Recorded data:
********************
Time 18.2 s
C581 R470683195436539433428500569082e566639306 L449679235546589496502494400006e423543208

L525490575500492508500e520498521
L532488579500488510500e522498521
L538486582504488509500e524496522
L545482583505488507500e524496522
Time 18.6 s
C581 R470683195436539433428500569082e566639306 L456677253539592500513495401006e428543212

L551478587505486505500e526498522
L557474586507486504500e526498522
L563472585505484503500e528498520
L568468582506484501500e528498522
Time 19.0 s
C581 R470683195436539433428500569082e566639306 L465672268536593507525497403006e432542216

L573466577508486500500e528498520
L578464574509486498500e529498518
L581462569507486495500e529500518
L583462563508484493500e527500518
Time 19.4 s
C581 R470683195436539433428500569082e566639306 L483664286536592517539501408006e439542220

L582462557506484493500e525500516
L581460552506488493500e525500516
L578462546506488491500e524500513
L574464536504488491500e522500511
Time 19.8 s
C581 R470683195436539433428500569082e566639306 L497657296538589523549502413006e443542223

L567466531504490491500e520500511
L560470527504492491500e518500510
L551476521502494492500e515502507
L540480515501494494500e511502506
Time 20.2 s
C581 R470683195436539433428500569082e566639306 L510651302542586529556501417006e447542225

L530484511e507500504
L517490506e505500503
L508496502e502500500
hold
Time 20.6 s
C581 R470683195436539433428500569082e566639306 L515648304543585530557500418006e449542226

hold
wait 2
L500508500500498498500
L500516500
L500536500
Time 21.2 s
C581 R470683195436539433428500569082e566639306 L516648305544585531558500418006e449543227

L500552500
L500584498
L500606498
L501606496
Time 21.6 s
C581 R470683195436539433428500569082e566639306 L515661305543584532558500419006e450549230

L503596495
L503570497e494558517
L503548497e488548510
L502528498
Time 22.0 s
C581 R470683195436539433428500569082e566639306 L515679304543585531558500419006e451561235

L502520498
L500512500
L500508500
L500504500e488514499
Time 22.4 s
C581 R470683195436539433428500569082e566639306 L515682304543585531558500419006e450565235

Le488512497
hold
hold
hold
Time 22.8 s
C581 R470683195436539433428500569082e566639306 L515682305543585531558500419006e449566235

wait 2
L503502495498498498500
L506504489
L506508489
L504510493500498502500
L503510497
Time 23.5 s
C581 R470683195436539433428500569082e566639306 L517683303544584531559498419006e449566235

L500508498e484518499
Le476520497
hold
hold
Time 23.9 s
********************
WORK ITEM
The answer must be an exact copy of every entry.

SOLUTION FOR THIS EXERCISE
Time 18.2 s
C581 R470683195436539433428500569082e566639306 L449679235546589496502494400006e423543208

L525490575500492508500e520498521
L532488579500488510500e522498521
L538486582504488509500e524496522
L545482583505488507500e524496522
Time 18.6 s
C581 R470683195436539433428500569082e566639306 L456677253539592500513495401006e428543212

L551478587505486505500e526498522
L557474586507486504500e526498522
L563472585505484503500e528498520
L568468582506484501500e528498522
Time 19.0 s
C581 R470683195436539433428500569082e566639306 L465672268536593507525497403006e432542216

L573466577508486500500e528498520
L578464574509486498500e529498518
L581462569507486495500e529500518
L583462563508484493500e527500518
Time 19.4 s
C581 R470683195436539433428500569082e566639306 L483664286536592517539501408006e439542220

L582462557506484493500e525500516
L581460552506488493500e525500516
L578462546506488491500e524500513
L574464536504488491500e522500511
Time 19.8 s
C581 R470683195436539433428500569082e566639306 L497657296538589523549502413006e443542223

L567466531504490491500e520500511
L560470527504492491500e518500510
L551476521502494492500e515502507
L540480515501494494500e511502506
Time 20.2 s
C581 R470683195436539433428500569082e566639306 L510651302542586529556501417006e447542225

L530484511e507500504
L517490506e505500503
L508496502e502500500
hold
Time 20.6 s
C581 R470683195436539433428500569082e566639306 L515648304543585530557500418006e449542226

hold
wait 2
L500508500500498498500
L500516500
L500536500
Time 21.2 s
C581 R470683195436539433428500569082e566639306 L516648305544585531558500418006e449543227

L500552500
L500584498
L500606498
L501606496
Time 21.6 s
C581 R470683195436539433428500569082e566639306 L515661305543584532558500419006e450549230

L503596495
L503570497e494558517
L503548497e488548510
L502528498
Time 22.0 s
C581 R470683195436539433428500569082e566639306 L515679304543585531558500419006e451561235

L502520498
L500512500
L500508500
L500504500e488514499
Time 22.4 s
C581 R470683195436539433428500569082e566639306 L515682304543585531558500419006e450565235

Le488512497
hold
hold
hold
Time 22.8 s
C581 R470683195436539433428500569082e566639306 L515682305543585531558500419006e449566235

wait 2
L503502495498498498500
L506504489
L506508489
L504510493500498502500
L503510497
Time 23.5 s
C581 R470683195436539433428500569082e566639306 L517683303544584531559498419006e449566235

L500508498e484518499
Le476520497
hold
hold
Time 23.9 s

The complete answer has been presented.